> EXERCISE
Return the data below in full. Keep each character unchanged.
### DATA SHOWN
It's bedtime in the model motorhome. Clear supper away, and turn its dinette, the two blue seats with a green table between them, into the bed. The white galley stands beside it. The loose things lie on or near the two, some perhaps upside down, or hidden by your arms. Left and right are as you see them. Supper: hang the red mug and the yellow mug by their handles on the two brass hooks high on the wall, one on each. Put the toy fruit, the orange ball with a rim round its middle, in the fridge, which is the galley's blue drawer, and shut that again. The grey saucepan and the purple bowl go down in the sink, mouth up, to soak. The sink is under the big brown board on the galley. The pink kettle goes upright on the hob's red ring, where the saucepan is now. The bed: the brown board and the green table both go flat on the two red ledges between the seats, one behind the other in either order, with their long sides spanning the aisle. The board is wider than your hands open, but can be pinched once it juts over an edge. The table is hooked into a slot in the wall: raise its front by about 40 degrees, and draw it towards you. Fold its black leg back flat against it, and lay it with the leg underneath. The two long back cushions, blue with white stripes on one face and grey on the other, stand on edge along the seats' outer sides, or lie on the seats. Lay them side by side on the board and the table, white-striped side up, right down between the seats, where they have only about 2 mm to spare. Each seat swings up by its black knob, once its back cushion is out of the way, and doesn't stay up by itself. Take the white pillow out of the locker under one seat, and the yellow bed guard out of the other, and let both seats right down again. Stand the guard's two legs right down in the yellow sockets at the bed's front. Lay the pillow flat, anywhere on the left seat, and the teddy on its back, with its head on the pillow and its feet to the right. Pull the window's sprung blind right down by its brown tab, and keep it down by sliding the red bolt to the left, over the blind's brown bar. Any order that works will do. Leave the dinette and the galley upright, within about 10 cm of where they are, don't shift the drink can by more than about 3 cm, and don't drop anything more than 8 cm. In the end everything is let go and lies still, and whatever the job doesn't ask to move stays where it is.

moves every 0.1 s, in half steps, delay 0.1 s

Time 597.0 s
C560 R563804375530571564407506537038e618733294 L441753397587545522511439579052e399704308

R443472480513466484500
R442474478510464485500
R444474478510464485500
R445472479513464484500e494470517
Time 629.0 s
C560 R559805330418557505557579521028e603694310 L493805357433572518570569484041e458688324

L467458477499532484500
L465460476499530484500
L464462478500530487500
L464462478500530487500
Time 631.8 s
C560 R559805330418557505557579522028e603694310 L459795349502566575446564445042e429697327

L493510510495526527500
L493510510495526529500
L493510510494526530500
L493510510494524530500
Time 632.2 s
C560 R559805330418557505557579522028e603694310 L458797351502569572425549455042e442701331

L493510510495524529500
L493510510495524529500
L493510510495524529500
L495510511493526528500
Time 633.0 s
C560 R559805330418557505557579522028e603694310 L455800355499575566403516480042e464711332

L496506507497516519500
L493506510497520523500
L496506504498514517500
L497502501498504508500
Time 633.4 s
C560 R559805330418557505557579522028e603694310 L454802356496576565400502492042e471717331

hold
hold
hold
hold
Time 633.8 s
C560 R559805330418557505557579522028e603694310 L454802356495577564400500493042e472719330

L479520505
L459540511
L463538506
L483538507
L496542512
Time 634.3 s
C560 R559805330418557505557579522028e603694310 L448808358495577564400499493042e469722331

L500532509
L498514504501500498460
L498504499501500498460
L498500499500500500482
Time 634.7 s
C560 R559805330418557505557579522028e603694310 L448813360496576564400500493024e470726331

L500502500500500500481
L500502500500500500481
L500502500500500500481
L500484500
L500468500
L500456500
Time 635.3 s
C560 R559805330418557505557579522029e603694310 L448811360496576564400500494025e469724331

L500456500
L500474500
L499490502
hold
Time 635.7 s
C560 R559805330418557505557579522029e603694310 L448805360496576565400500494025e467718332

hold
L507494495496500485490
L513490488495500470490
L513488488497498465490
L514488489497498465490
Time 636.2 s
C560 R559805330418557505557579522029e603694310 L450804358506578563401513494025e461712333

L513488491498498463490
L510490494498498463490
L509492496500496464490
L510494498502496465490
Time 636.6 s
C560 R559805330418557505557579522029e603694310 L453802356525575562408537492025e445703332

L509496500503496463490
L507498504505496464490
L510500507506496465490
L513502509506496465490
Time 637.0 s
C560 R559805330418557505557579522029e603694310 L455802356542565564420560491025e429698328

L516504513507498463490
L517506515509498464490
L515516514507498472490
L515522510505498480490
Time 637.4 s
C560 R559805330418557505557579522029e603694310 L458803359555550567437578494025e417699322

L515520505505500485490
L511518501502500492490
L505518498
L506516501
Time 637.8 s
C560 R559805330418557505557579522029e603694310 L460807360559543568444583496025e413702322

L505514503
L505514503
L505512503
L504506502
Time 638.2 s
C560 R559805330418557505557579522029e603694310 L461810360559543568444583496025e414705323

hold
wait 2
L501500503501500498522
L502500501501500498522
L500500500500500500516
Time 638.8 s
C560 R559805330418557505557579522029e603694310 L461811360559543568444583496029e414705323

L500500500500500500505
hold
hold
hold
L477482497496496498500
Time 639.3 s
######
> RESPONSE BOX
It's bedtime in the model motorhome. Clear supper away, and turn its dinette, the two blue seats with a green table between them, into the bed. The white galley stands beside it. The loose things lie on or near the two, some perhaps upside down, or hidden by your arms. Left and right are as you see them. Supper: hang the red mug and the yellow mug by their handles on the two brass hooks high on the wall, one on each. Put the toy fruit, the orange ball with a rim round its middle, in the fridge, which is the galley's blue drawer, and shut that again. The grey saucepan and the purple bowl go down in the sink, mouth up, to soak. The sink is under the big brown board on the galley. The pink kettle goes upright on the hob's red ring, where the saucepan is now. The bed: the brown board and the green table both go flat on the two red ledges between the seats, one behind the other in either order, with their long sides spanning the aisle. The board is wider than your hands open, but can be pinched once it juts over an edge. The table is hooked into a slot in the wall: raise its front by about 40 degrees, and draw it towards you. Fold its black leg back flat against it, and lay it with the leg underneath. The two long back cushions, blue with white stripes on one face and grey on the other, stand on edge along the seats' outer sides, or lie on the seats. Lay them side by side on the board and the table, white-striped side up, right down between the seats, where they have only about 2 mm to spare. Each seat swings up by its black knob, once its back cushion is out of the way, and doesn't stay up by itself. Take the white pillow out of the locker under one seat, and the yellow bed guard out of the other, and let both seats right down again. Stand the guard's two legs right down in the yellow sockets at the bed's front. Lay the pillow flat, anywhere on the left seat, and the teddy on its back, with its head on the pillow and its feet to the right. Pull the window's sprung blind right down by its brown tab, and keep it down by sliding the red bolt to the left, over the blind's brown bar. Any order that works will do. Leave the dinette and the galley upright, within about 10 cm of where they are, don't shift the drink can by more than about 3 cm, and don't drop anything more than 8 cm. In the end everything is let go and lies still, and whatever the job doesn't ask to move stays where it is.

moves every 0.1 s, in half steps, delay 0.1 s

Time 597.0 s
C560 R563804375530571564407506537038e618733294 L441753397587545522511439579052e399704308

R443472480513466484500
R442474478510464485500
R444474478510464485500
R445472479513464484500e494470517
Time 629.0 s
C560 R559805330418557505557579521028e603694310 L493805357433572518570569484041e458688324

L467458477499532484500
L465460476499530484500
L464462478500530487500
L464462478500530487500
Time 631.8 s
C560 R559805330418557505557579522028e603694310 L459795349502566575446564445042e429697327

L493510510495526527500
L493510510495526529500
L493510510494526530500
L493510510494524530500
Time 632.2 s
C560 R559805330418557505557579522028e603694310 L458797351502569572425549455042e442701331

L493510510495524529500
L493510510495524529500
L493510510495524529500
L495510511493526528500
Time 633.0 s
C560 R559805330418557505557579522028e603694310 L455800355499575566403516480042e464711332

L496506507497516519500
L493506510497520523500
L496506504498514517500
L497502501498504508500
Time 633.4 s
C560 R559805330418557505557579522028e603694310 L454802356496576565400502492042e471717331

hold
hold
hold
hold
Time 633.8 s
C560 R559805330418557505557579522028e603694310 L454802356495577564400500493042e472719330

L479520505
L459540511
L463538506
L483538507
L496542512
Time 634.3 s
C560 R559805330418557505557579522028e603694310 L448808358495577564400499493042e469722331

L500532509
L498514504501500498460
L498504499501500498460
L498500499500500500482
Time 634.7 s
C560 R559805330418557505557579522028e603694310 L448813360496576564400500493024e470726331

L500502500500500500481
L500502500500500500481
L500502500500500500481
L500484500
L500468500
L500456500
Time 635.3 s
C560 R559805330418557505557579522029e603694310 L448811360496576564400500494025e469724331

L500456500
L500474500
L499490502
hold
Time 635.7 s
C560 R559805330418557505557579522029e603694310 L448805360496576565400500494025e467718332

hold
L507494495496500485490
L513490488495500470490
L513488488497498465490
L514488489497498465490
Time 636.2 s
C560 R559805330418557505557579522029e603694310 L450804358506578563401513494025e461712333

L513488491498498463490
L510490494498498463490
L509492496500496464490
L510494498502496465490
Time 636.6 s
C560 R559805330418557505557579522029e603694310 L453802356525575562408537492025e445703332

L509496500503496463490
L507498504505496464490
L510500507506496465490
L513502509506496465490
Time 637.0 s
C560 R559805330418557505557579522029e603694310 L455802356542565564420560491025e429698328

L516504513507498463490
L517506515509498464490
L515516514507498472490
L515522510505498480490
Time 637.4 s
C560 R559805330418557505557579522029e603694310 L458803359555550567437578494025e417699322

L515520505505500485490
L511518501502500492490
L505518498
L506516501
Time 637.8 s
C560 R559805330418557505557579522029e603694310 L460807360559543568444583496025e413702322

L505514503
L505514503
L505512503
L504506502
Time 638.2 s
C560 R559805330418557505557579522029e603694310 L461810360559543568444583496025e414705323

hold
wait 2
L501500503501500498522
L502500501501500498522
L500500500500500500516
Time 638.8 s
C560 R559805330418557505557579522029e603694310 L461811360559543568444583496029e414705323

L500500500500500500505
hold
hold
hold
L477482497496496498500
Time 639.3 s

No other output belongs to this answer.